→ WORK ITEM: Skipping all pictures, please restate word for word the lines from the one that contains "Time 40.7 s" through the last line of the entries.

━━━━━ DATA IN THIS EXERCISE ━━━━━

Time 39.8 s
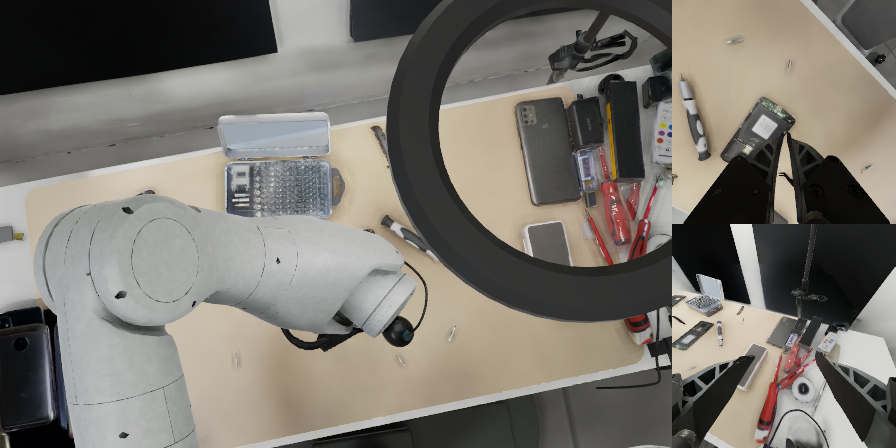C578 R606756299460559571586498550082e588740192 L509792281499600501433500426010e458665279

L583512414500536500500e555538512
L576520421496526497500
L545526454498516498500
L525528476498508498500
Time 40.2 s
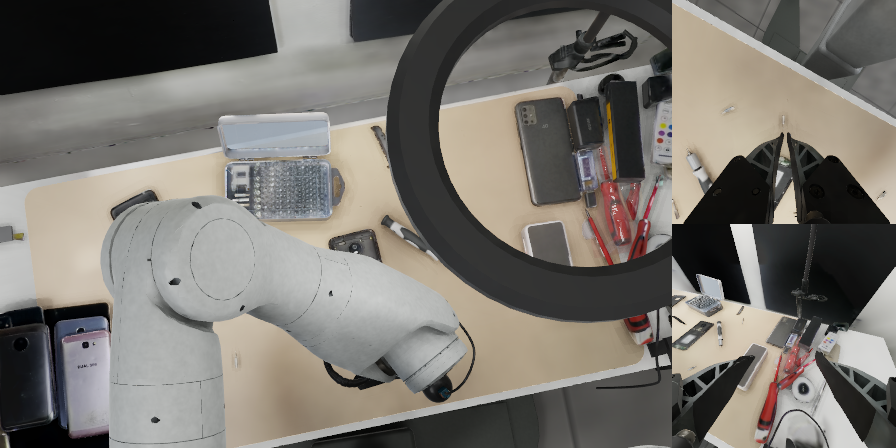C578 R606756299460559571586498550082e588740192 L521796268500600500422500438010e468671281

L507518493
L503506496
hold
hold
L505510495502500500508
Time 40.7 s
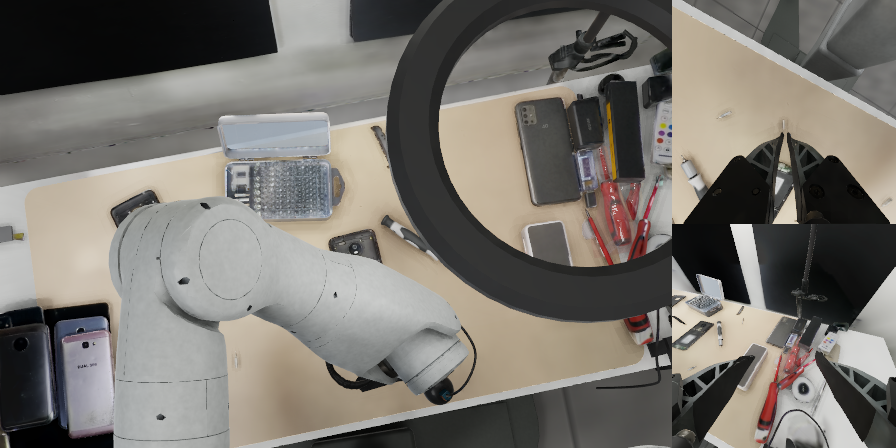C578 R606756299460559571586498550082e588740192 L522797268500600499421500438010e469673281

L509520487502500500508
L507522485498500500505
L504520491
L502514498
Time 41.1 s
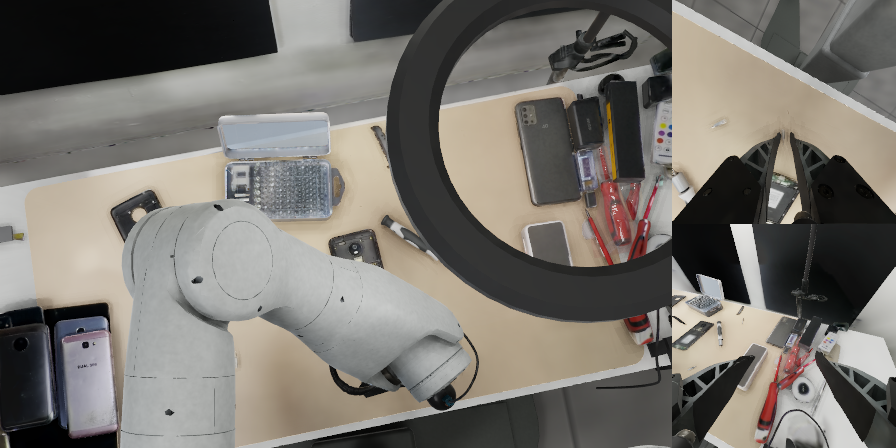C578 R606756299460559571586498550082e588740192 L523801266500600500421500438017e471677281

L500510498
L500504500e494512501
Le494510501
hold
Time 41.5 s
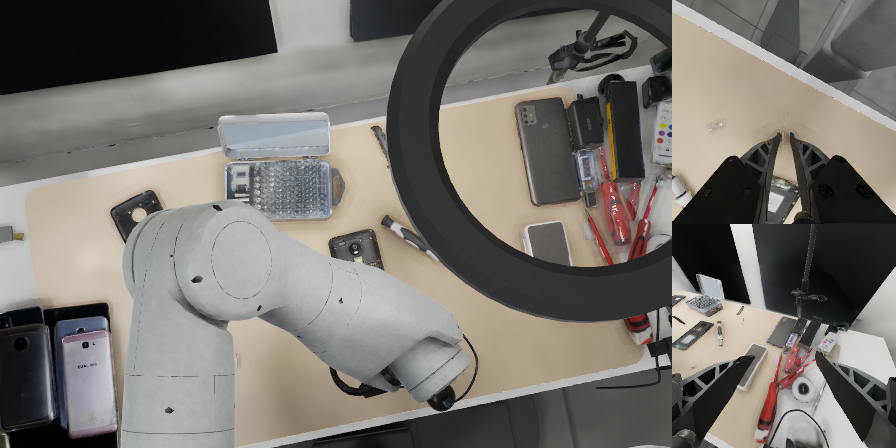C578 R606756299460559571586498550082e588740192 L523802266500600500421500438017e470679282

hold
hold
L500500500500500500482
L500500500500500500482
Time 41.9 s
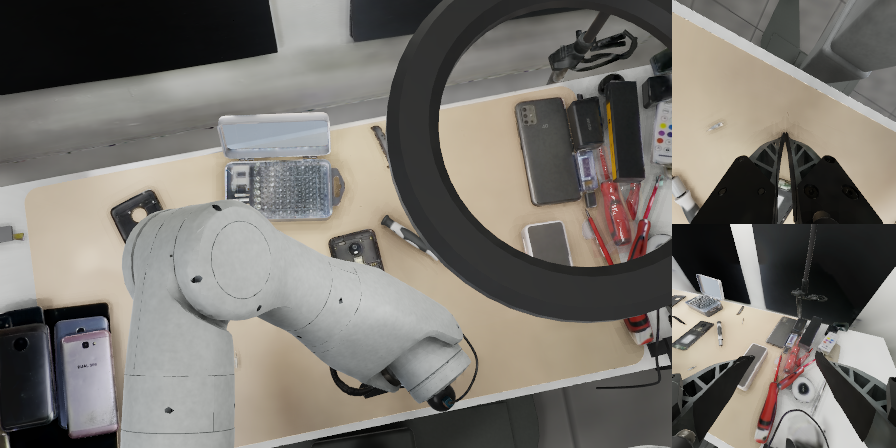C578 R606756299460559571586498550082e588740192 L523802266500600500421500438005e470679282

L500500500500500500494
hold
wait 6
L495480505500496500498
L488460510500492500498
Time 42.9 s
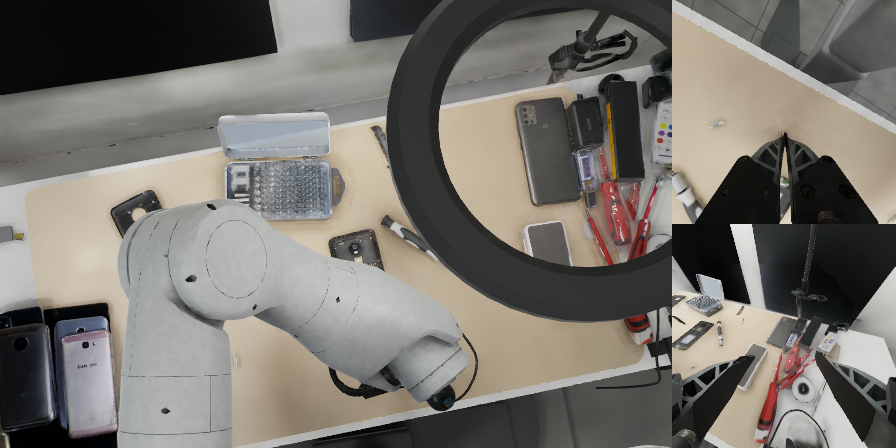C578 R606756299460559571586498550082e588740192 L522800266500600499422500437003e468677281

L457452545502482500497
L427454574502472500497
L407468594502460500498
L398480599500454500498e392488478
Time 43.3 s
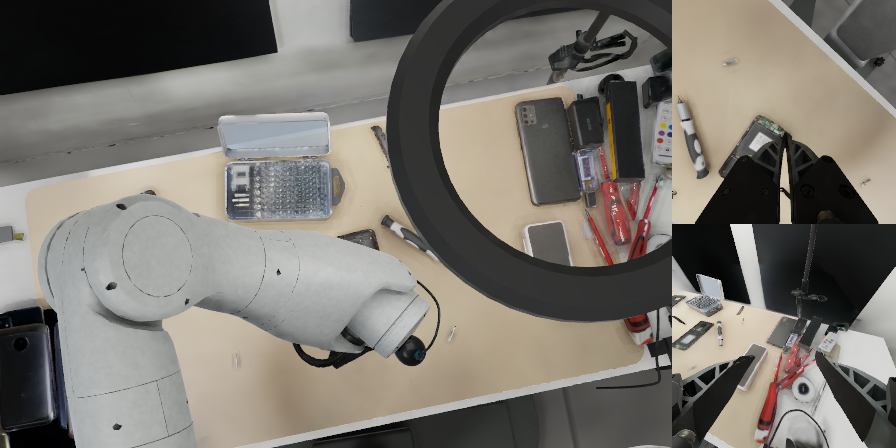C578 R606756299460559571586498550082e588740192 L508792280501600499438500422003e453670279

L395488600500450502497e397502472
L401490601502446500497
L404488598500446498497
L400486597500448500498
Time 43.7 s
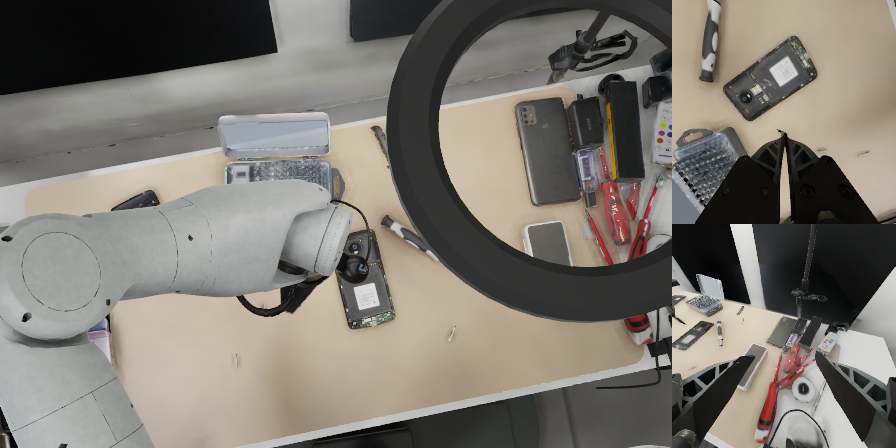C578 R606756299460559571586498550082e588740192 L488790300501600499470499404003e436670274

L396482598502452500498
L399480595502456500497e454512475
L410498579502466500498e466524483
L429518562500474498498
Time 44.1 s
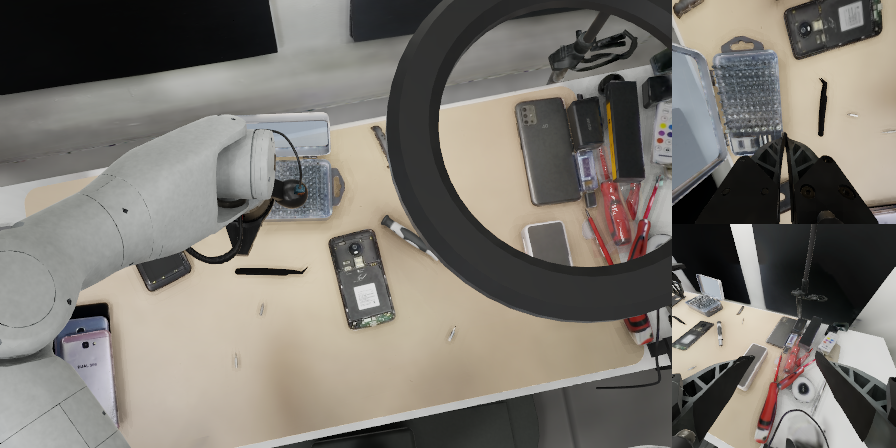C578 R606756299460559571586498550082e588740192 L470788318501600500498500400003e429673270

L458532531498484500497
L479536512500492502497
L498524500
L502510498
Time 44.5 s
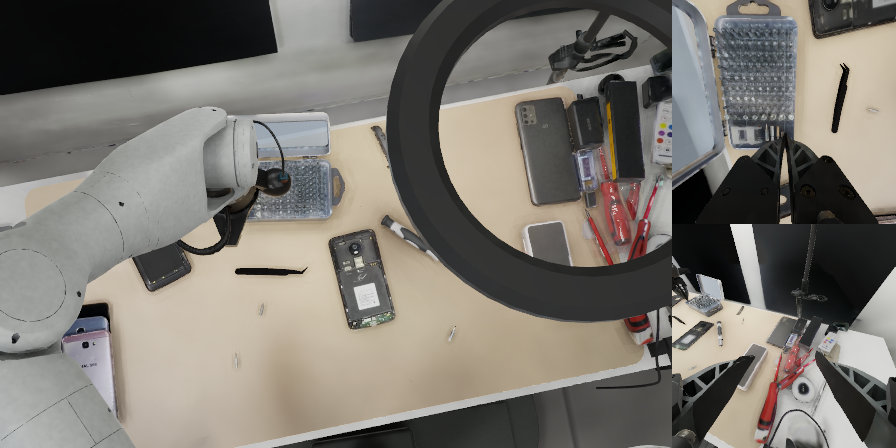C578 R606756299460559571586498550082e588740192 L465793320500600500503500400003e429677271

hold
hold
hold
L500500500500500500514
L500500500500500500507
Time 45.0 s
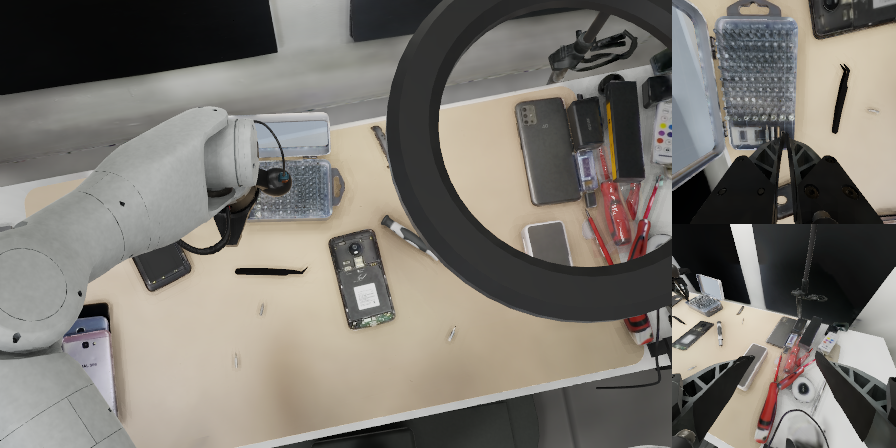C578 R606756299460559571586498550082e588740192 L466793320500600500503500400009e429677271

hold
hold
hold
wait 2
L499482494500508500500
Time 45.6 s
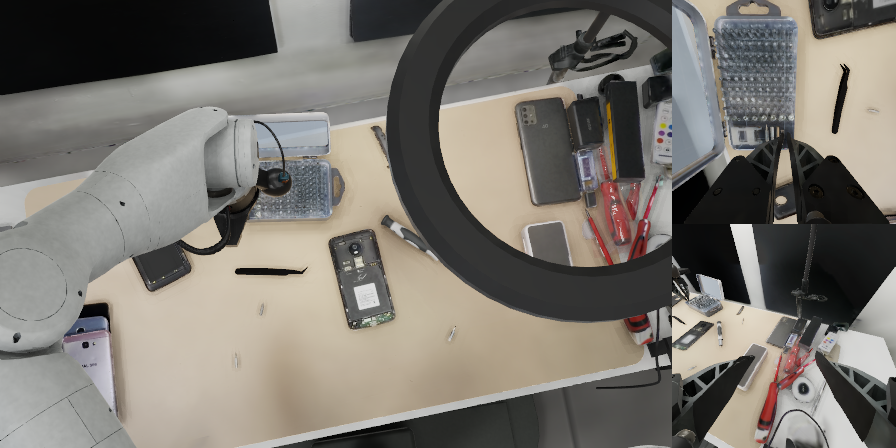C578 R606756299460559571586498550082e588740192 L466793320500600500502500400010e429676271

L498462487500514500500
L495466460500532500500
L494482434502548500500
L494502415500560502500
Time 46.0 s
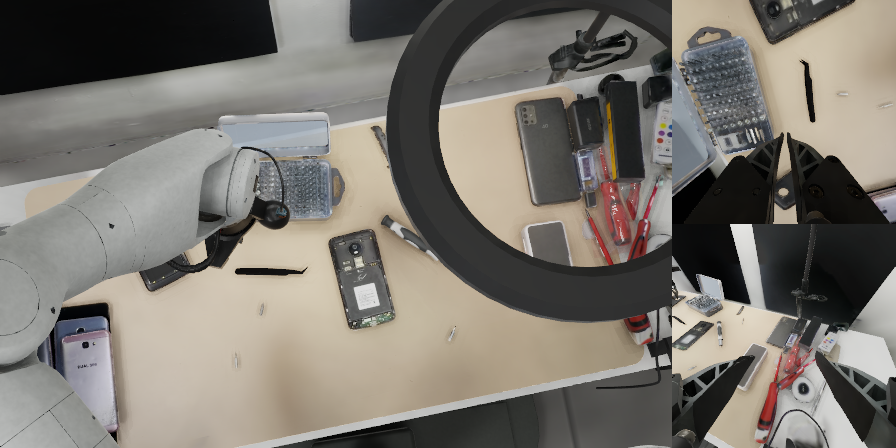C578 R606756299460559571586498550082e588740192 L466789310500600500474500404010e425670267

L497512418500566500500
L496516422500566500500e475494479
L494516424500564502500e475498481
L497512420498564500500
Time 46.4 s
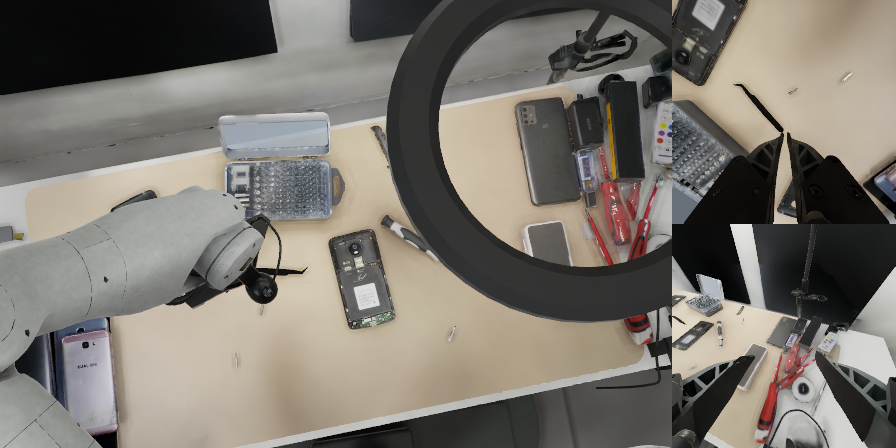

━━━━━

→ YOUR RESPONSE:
Time 40.7 s
C578 R606756299460559571586498550082e588740192 L522797268500600499421500438010e469673281

L509520487502500500508
L507522485498500500505
L504520491
L502514498
Time 41.1 s
C578 R606756299460559571586498550082e588740192 L523801266500600500421500438017e471677281

L500510498
L500504500e494512501
Le494510501
hold
Time 41.5 s
C578 R606756299460559571586498550082e588740192 L523802266500600500421500438017e470679282

hold
hold
L500500500500500500482
L500500500500500500482
Time 41.9 s
C578 R606756299460559571586498550082e588740192 L523802266500600500421500438005e470679282

L500500500500500500494
hold
wait 6
L495480505500496500498
L488460510500492500498
Time 42.9 s
C578 R606756299460559571586498550082e588740192 L522800266500600499422500437003e468677281

L457452545502482500497
L427454574502472500497
L407468594502460500498
L398480599500454500498e392488478
Time 43.3 s
C578 R606756299460559571586498550082e588740192 L508792280501600499438500422003e453670279

L395488600500450502497e397502472
L401490601502446500497
L404488598500446498497
L400486597500448500498
Time 43.7 s
C578 R606756299460559571586498550082e588740192 L488790300501600499470499404003e436670274

L396482598502452500498
L399480595502456500497e454512475
L410498579502466500498e466524483
L429518562500474498498
Time 44.1 s
C578 R606756299460559571586498550082e588740192 L470788318501600500498500400003e429673270

L458532531498484500497
L479536512500492502497
L498524500
L502510498
Time 44.5 s
C578 R606756299460559571586498550082e588740192 L465793320500600500503500400003e429677271

hold
hold
hold
L500500500500500500514
L500500500500500500507
Time 45.0 s
C578 R606756299460559571586498550082e588740192 L466793320500600500503500400009e429677271

hold
hold
hold
wait 2
L499482494500508500500
Time 45.6 s
C578 R606756299460559571586498550082e588740192 L466793320500600500502500400010e429676271

L498462487500514500500
L495466460500532500500
L494482434502548500500
L494502415500560502500
Time 46.0 s
C578 R606756299460559571586498550082e588740192 L466789310500600500474500404010e425670267

L497512418500566500500
L496516422500566500500e475494479
L494516424500564502500e475498481
L497512420498564500500
Time 46.4 s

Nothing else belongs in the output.